O relato dos 3096 dias que a austríaca Natascha Kampusch passou em cativeiro, dos 10 aos 18 anos, foi publicado por ela quatro anos depois de sua fuga como uma desforra. Não tanto contra o sequestrador, o solitário e problemático Wolfgang Priklopil, que ela aprendeu a compreender, quanto contra a polícia que não a encontrou. Sobra também para a família, que ela culpa por uma infância problemática.
Por isso, não causa tanto estranhamento que, já na primeira noite no porão, após ter sido arrastada para uma casa de subúrbio por um técnico em eletrônica, ela tenha pedido um abraço e que ele lhe contasse uma história. Algo compreensível após 36 páginas de relato da vida pré-cativeiro, que inclui muita tensão no relacionamento com a mãe. A garota se descreve à época como uma criança-problema, gordinha, medrosa, que molhava a cama.
Ao longo do livro, Natascha também escreve ou melhor, fala por meio das ghost writers Heike Gronemeier e Corinna Milborn um mea-culpa pelo fato de não ter fugido antes. Ela explica que acreditou, até o fim, nas ameaças do sequestrador de que havia mais pessoas envolvidas no crime.
O terror psicológico e físico ela era submetida constantemente a chutes e socos marcou profundamente sua identidade. Já sobre o abuso sexual, primeira preocupação que vem à mente num caso de roubo de crianças, ela silencia. Diz apenas que houve abusos sexuais menores, e que quando Wolfgang, com 35 anos na época em que a raptou, a acorrentava à cama à noite era apenas para abraçá-la. Isso depois de alguns anos em que ela dormiu num porão de quatro metros por três, no breu completo. As luzes e a energia que alimentava sua companhia preferida, a tevê, eram acendidas às 7 da manhã. A comida era racionada.
Detalhes como esse e a memória das surras foram guardados em um diário, encontrado no cativeiro após a fuga da garota e suicídio do sequestrador.
Em meio ao medo, ela relata alegrias espalhadas por sua adolescência. As tradições festivas, por exemplo, eram rigorosamente seguidas, e oferecem uma breve espiada nos costumes austríacos.
Aliado a esses momentos de prazer, que coexistiram com o martírio ao qual a garota foi submetida, havia a profunda tentativa de compreensão de seu algoz.
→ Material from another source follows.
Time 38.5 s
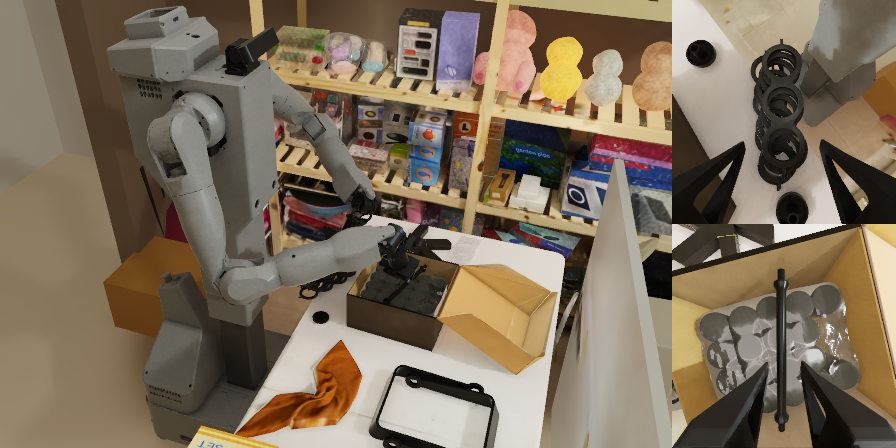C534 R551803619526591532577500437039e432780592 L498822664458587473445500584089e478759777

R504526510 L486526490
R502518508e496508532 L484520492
Talvez pelo fato de ter se sentido muito mal na infância ela relata, como num thriller, que estava pensando em se jogar na frente de um carro momentos antes de ser arremessada para dentro da caminhonete por Wolfgang , Natascha perdoou o sequestrador logo no início do cativeiro e se esforçou para entender seu problema psicológico.
Essa visão da situação foi rotulada pela imprensa como decorrência da "síndrome de Estocolmo" quando o sequestrado se afeiçoa pelo sequestrador , o que enfureceu Natascha.
Muita mágoa também é destinada à investigação policial, já que as duas únicas boas pistas sobre seu desaparecimento foram deixadas de lado. Um dos problemas do texto é que, quando toca nesse assunto, o livro vai deixando pontas abertas. No final, ela cita uma pista deixada por um adestrador de cães, sem explicar do que se trata como se o leitor soubesse de todos os fatos relacionados ao sequestro, fato ocorrido entre os anos de 1998 e 2006.
Esses percalços não tiram o encanto da obra: o intenso fluxo de pensamentos da vítima do sequestro mais longo de que se tem conhecimento.
Serviço: 3096 dias. Natascha Kampusch.Tradução de Ana Resende. Verus, 225 págs. R$ 29,90.